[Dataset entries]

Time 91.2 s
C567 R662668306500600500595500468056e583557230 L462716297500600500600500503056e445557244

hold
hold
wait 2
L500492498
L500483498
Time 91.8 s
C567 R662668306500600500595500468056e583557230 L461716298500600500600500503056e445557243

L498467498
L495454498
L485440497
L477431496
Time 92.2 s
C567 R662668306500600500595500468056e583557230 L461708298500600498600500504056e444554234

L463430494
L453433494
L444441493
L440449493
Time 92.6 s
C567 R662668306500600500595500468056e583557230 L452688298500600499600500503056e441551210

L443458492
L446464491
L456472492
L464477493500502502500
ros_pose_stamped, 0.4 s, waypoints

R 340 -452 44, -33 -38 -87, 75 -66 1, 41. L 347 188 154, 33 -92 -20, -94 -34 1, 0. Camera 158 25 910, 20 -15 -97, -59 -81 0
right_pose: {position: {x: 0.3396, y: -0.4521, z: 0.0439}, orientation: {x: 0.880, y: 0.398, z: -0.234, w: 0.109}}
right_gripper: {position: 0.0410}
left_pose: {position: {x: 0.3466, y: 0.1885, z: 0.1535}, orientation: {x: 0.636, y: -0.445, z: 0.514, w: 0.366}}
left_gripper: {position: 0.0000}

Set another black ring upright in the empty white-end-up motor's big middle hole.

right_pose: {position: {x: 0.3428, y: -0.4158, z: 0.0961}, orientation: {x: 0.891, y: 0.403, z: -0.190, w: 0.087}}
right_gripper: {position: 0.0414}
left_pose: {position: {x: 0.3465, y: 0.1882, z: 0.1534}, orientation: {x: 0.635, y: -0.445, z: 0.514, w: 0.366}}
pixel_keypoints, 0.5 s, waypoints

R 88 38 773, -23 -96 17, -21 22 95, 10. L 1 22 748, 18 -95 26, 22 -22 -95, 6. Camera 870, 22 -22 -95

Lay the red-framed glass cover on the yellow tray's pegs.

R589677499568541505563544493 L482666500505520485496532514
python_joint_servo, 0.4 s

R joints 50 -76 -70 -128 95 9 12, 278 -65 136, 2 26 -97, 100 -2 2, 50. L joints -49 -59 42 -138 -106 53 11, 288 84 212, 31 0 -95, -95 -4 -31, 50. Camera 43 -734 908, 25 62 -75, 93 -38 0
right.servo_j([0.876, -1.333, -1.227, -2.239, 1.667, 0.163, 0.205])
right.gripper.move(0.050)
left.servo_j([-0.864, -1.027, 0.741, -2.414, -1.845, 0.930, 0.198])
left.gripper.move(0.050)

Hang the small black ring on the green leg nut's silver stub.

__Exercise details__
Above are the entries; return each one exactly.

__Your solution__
Time 91.2 s
C567 R662668306500600500595500468056e583557230 L462716297500600500600500503056e445557244

hold
hold
wait 2
L500492498
L500483498
Time 91.8 s
C567 R662668306500600500595500468056e583557230 L461716298500600500600500503056e445557243

L498467498
L495454498
L485440497
L477431496
Time 92.2 s
C567 R662668306500600500595500468056e583557230 L461708298500600498600500504056e444554234

L463430494
L453433494
L444441493
L440449493
Time 92.6 s
C567 R662668306500600500595500468056e583557230 L452688298500600499600500503056e441551210

L443458492
L446464491
L456472492
L464477493500502502500
ros_pose_stamped, 0.4 s, waypoints

R 340 -452 44, -33 -38 -87, 75 -66 1, 41. L 347 188 154, 33 -92 -20, -94 -34 1, 0. Camera 158 25 910, 20 -15 -97, -59 -81 0
right_pose: {position: {x: 0.3396, y: -0.4521, z: 0.0439}, orientation: {x: 0.880, y: 0.398, z: -0.234, w: 0.109}}
right_gripper: {position: 0.0410}
left_pose: {position: {x: 0.3466, y: 0.1885, z: 0.1535}, orientation: {x: 0.636, y: -0.445, z: 0.514, w: 0.366}}
left_gripper: {position: 0.0000}

Set another black ring upright in the empty white-end-up motor's big middle hole.

right_pose: {position: {x: 0.3428, y: -0.4158, z: 0.0961}, orientation: {x: 0.891, y: 0.403, z: -0.190, w: 0.087}}
right_gripper: {position: 0.0414}
left_pose: {position: {x: 0.3465, y: 0.1882, z: 0.1534}, orientation: {x: 0.635, y: -0.445, z: 0.514, w: 0.366}}
pixel_keypoints, 0.5 s, waypoints

R 88 38 773, -23 -96 17, -21 22 95, 10. L 1 22 748, 18 -95 26, 22 -22 -95, 6. Camera 870, 22 -22 -95

Lay the red-framed glass cover on the yellow tray's pegs.

R589677499568541505563544493 L482666500505520485496532514
python_joint_servo, 0.4 s

R joints 50 -76 -70 -128 95 9 12, 278 -65 136, 2 26 -97, 100 -2 2, 50. L joints -49 -59 42 -138 -106 53 11, 288 84 212, 31 0 -95, -95 -4 -31, 50. Camera 43 -734 908, 25 62 -75, 93 -38 0
right.servo_j([0.876, -1.333, -1.227, -2.239, 1.667, 0.163, 0.205])
right.gripper.move(0.050)
left.servo_j([-0.864, -1.027, 0.741, -2.414, -1.845, 0.930, 0.198])
left.gripper.move(0.050)

Hang the small black ring on the green leg nut's silver stub.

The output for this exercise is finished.